Ensure your evaluation is objective and based solely on the given criteria.
**Criteria**:
{criteria}
**Data**:
- **Input Context**: {input}
- **Reference Answer**: {reference}
- **Response A**: {prediction}
- **Response B**: {prediction_b}
**Begin Reasoning Below**:
"""
)
evaluator = load_evaluator(
"labeled_pairwise_string", prompt=prompt_template
)
# The prompt was assigned to the evaluator
print(evaluator.prompt)
input_variables=['input', 'prediction_b', 'reference', 'prediction'] partial_variables={'criteria': 'For this evaluation, you should primarily consider the following criteria:\nhelpfulness: Is the submission helpful, insightful, and appropriate?\nrelevance: Is the submission referring to a real quote from the text?\ncorrectness: Is the submission correct, accurate, and factual?\ndepth: Does the submission demonstrate depth of thought?'} template='\n**Task**: Compare the two responses, A and B, based on the provided criteria. \nProvide a step-by-step reasoning for your preference and conclude with either [[A]] or [[B]] on a separate line. \nEnsure your evaluation is objective and based solely on the given criteria.\n\n**Criteria**:\n{criteria}\n\n**Data**:\n- **Input Context**: {input}\n- **Reference Answer**: {reference}\n- **Response A**: {prediction}\n- **Response B**: {prediction_b}\n\n**Begin Reasoning Below**:\n\n'
evaluator.evaluate_string_pairs(
prediction="The primary gas in Earth's atmosphere is carbon dioxide.",
prediction_b="Earth's atmosphere is primarily composed of nitrogen.",
input="What is the primary gas in Earth's atmosphere?",
reference="The primary gas in Earth's atmosphere is nitrogen.",
)
{'reasoning': "Helpfulness: Both responses attempt to answer the question, but Response B is more helpful because it provides the correct answer.\n\nRelevance: Both responses are relevant to the input context as they both refer to the primary gas in Earth's atmosphere.\n\nCorrectness: Response A is incorrect because the primary gas in Earth's atmosphere is not carbon dioxide, it's nitrogen. Response B is correct.\n\nDepth: Neither response demonstrates a significant depth of thought, as they both provide straightforward answers to the question. However, Response B is more accurate.\n\nBased on these criteria, Response B is the better response.\n\n[[B]]",
'value': 'B',
'score': 0}
In conclusion, LangChain’s comparison evaluators offer a robust and versatile toolset for assessing and contrasting the outputs of different chains or LLMs.
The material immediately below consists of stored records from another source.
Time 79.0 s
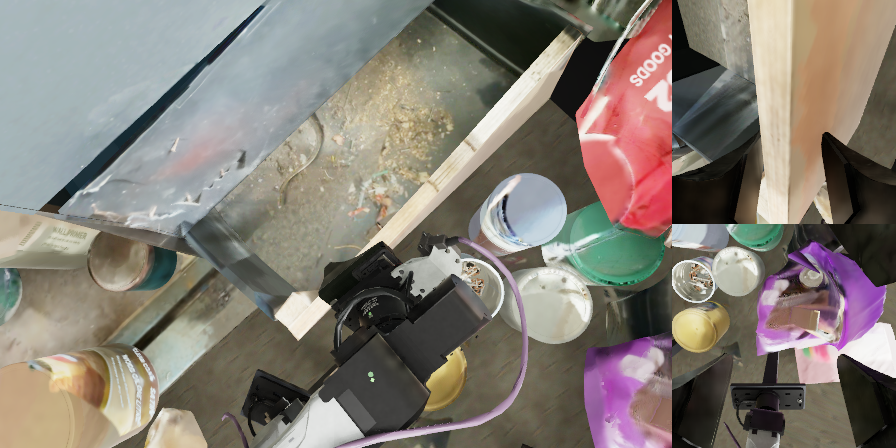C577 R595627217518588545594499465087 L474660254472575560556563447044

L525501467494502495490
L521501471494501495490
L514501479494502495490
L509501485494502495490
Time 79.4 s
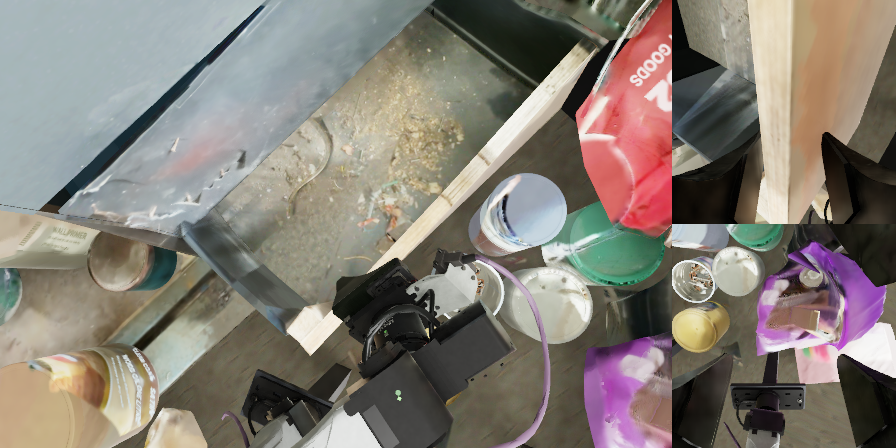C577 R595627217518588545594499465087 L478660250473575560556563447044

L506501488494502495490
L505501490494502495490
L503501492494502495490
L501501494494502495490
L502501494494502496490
They are indispensable in A/B testing, model version analysis, and AI-driven reinforcement learning. Built on the foundational PairwiseStringEvaluator class, these evaluators provide detailed insights into pairs of strings, making them invaluable for developers and researchers. The flexibility to craft custom evaluators, define unique evaluation criteria, and modify evaluation prompts ensures that users can tailor evaluations to specific needs.
As LLMs evolve and integrate into various applications, such evaluators will be crucial in ensuring the optimal performance, accuracy, and utility of language models and their outputs.